日本幻想文学集成10 岡本かの子 |
国書刊行会 |
1992(平成4)年1月23日 |
1992(平成4)年1月23日初版第1刷 |
1992(平成4)年1月23日初版第1刷 |
岡本かの子選集 |
萬里閣 |
1947(昭和22)年発行 |
文化三年の春、全く孤独になつた七十三の翁、上田秋成は京都南禅寺内の元の庵居の跡に間に合せの小庵を作つて、老残の身を投げ込んだ。
孤独と云つても、このくらゐ徹底した孤独はなかつた。七年前三十八年連れ添つた妻の瑚尼と死に別れてから身内のものは一人も無かつた。友だちや門弟もすこしはあつたが、表では体裁のいいつきあひはするものの、心は許せなかつた。それさへ近来は一人も来なくなつた。いくらからかひ半分にこの皮肉で頑固なおやぢを味ひに来る連中でも、ほとんど盲目に近くなつたおいぼれをいぢるのは骨も折れ、またあまり殺生にも思へるからであらう。秋成自身も命数のあまる処を観念して、すつかり投げた気持になつてしまつた。
文化五年死の前の年の執筆になる胆大小心録の中にかう書いてゐる。
もう何も出来ぬ故、煎茶を呑んで死をきはめてゐる事ぢや――
小庵を作るときにも人間の住宅に対する最後の理想はあつた。それはわづか八畳の家でよかつた。その八畳のなかの四畳を起き臥しの場所にして、左右二畳づつに生活の道具を置く。机は東側の下に持つて行き、そばに炉を切り、まはりの置きもの棚に米醤油など一切飲み食ひの品をまとめて置く。西の端の一畳分の上に梅花の紙帳を釣り下げ、その中に布団から、脱ぎ捨てた着物やらを抛り込んで置く。夏の暑さのために縁の外の葦竹、冬の嵐気を防ぐために壁の外に積む柴薪――人間が最少限の経費で営み得られる便利で実質的な快適生活を老年の秋成はこまごまと考へて居た。しかし、その程度の費用さへ彼は弁じ兼ねた。やむを得ず建てたところのものは、まつたく話にもならぬほんの間に合せの小屋に過ぎなかつた。彼は投げた気持の中にも怒りを催さないでは居られなかつた。――七十年も生きた末がこれか、と。しかし、すぐにその怒りを宥めて掌の中に転して見る、やぶれかぶれの風流気が彼の心の一隅から頭を擡げた。彼は僅かばかりの荷物のなかを掻き廻して、よれた麻の垂簾を探し出した。垂簾には潤ひのある字で『鶉居』と書いてあつた。彼はその垂簾の皺をのばして、小屋の軒にかけた。
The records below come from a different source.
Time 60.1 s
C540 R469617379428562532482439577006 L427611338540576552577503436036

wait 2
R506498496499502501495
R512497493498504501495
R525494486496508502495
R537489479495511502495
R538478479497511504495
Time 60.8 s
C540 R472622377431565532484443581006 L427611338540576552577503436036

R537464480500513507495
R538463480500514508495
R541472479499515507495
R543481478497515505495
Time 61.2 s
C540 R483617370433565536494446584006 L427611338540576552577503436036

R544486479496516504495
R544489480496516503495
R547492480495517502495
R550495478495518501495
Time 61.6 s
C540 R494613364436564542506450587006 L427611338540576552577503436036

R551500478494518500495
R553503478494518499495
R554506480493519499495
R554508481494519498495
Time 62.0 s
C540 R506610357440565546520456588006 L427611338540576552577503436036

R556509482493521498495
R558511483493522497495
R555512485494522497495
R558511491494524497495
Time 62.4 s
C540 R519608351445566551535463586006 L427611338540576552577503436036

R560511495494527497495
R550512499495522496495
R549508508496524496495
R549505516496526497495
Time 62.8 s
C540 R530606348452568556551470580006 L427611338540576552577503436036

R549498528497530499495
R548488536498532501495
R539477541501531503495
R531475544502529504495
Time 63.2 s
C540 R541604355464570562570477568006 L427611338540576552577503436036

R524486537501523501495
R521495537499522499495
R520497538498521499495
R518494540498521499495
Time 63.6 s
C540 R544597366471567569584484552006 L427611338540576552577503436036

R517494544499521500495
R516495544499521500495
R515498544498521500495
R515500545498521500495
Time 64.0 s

彼は十七八年前、五十五歳のときに家族と長柄川のそばに住んで居たことがあつた。長柄の浜松がかすかに眺められ、隣の神社の森の蔭になつてゐて気に入つた住家だつた。彼はその時、家族を背負つたまま十数度も京摂の間に転宅して廻つたので、住家の安定といふことには自信が無くなつてゐた。自信を失ひながらなほ安定した気持になりたかつたので、その垂簾を軒にかけたのだつた。『鶉居』と書いたのは鶉は常居なし、といふいひ慣しから思ひついた庵号だつた。
さうした字のある垂簾をかけた小さい自分の家を外へ出て顧りみると、世界にたつた一つ住み当てた自分の家といふ気がして、そのとき、もはや老年にいりかけて居た彼は、こどものやうになつて悦んだ。しかし、その悦びも大して長く続かず、六年目には垂簾を巻いて京都へ転居したのをきつかけに、再び住居の転々は始つた。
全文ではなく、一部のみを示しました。